Note: I provided a sample schema.xml and solrconfig.xml at the end of this doc. Use those!

  1. Navigate to /var/solr
  2. From here on out, you should do a su - solr so that any new files you create will be owned by solr. You should at least make sure all of the files within /var/solr are owned by solr, since the SOLR service itself is run by solr.
  3. mkdir corenamehere, where corenamehere is your desired core name.
  4. In /var/solr/corenamehere, do a mkdir conf
  5. In the conf directory, create two files, schema.xml and solrconfig.xml. Use these to configure your core and define your schema.
  6. In your browser, navigate to http://YOUR_IP_HERE:8983/solr.
  7. Under Core Admin, click 'Add Core'. Pick whatever name you want, but make sure you specify instanceDir so that it matches the corenamehere you created in step 3. In the screen shot below, I created a directory test for my core, so I specify test as my instanceDir.

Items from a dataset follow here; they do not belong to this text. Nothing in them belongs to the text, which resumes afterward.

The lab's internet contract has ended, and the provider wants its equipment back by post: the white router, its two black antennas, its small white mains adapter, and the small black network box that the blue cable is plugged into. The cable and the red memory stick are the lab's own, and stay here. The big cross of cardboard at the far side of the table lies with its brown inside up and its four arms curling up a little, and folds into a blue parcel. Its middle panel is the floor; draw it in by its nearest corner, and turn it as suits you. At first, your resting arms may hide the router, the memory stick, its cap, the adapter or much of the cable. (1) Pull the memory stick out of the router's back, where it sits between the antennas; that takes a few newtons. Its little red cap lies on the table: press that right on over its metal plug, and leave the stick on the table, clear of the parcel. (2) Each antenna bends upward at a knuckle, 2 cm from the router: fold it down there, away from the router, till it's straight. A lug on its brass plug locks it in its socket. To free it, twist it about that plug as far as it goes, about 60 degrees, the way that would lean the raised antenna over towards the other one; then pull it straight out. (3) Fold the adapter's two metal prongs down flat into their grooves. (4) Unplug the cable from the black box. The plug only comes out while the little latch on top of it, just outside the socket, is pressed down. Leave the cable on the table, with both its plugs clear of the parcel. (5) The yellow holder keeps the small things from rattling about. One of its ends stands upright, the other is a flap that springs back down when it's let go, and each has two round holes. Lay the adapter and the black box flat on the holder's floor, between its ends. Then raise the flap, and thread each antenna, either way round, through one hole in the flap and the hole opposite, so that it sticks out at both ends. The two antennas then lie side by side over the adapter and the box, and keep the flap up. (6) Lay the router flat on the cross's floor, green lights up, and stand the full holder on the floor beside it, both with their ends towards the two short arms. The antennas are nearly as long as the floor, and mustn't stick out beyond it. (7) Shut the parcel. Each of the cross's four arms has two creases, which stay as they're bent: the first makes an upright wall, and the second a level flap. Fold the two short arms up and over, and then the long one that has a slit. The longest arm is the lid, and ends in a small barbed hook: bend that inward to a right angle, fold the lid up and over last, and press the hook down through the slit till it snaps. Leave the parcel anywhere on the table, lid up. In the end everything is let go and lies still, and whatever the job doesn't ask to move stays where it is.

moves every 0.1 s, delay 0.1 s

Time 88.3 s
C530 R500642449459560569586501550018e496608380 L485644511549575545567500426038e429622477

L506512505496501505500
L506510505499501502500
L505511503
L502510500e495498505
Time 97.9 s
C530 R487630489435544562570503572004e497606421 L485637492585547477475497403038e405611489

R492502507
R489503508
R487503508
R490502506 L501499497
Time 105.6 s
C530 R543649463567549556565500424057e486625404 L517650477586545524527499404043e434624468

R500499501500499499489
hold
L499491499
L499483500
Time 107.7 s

If successful, you should see something like this:

Creating Test Data

The following instructions are for populating test data manually.

  1. Navigate to the SOLR admin page.

  2. Select the core you created from the last section using the Core Selector dropdown.

  3. Click 'Documents' from the option. You can create an entry for the document. The format of the input is JSON, and you can specify any fields from schema.xml. Here's an example input:

{
"title":"Reification of Naught: Repercussions of the Fundamental Singularity",
"authors":["Michael Hunt", "Jamil Dilla"],
"contributors":["Wolfgang Heimenschack"],
"organizations":["University of Zurich"],
"body": "But I must explain to you how all this mistaken idea of denouncing pleasure and praising pain was born and I will give you a complete account of the system, and expound the actual teachings of the great explorer of the truth, the master-builder of human happiness. No one rejects, dislikes, or avoids pleasure itself, because it is pleasure, but because those who do not know how to pursue pleasure rationally encounter consequences that are extremely painful. Nor again is there anyone who loves or pursues or desires to obtain pain of itself, because it is pain, but because occasionally circumstances occur in which toil and pain can procure him some great pleasure. To take a trivial example, which of us ever undertakes laborious physical exercise, except to obtain some advantage from it? But who has any right to find fault with a man who chooses to enjoy a pleasure that has no annoying consequences, or one who avoids a pain that produces no resultant pleasure?"
}

Click "Submit Document", and hope that the submission is successful. You should be given a success message like the one seen in the screen shot above. Refer to schema.xml for the names of fields.

Test Query

  1. Select the core you want to work with.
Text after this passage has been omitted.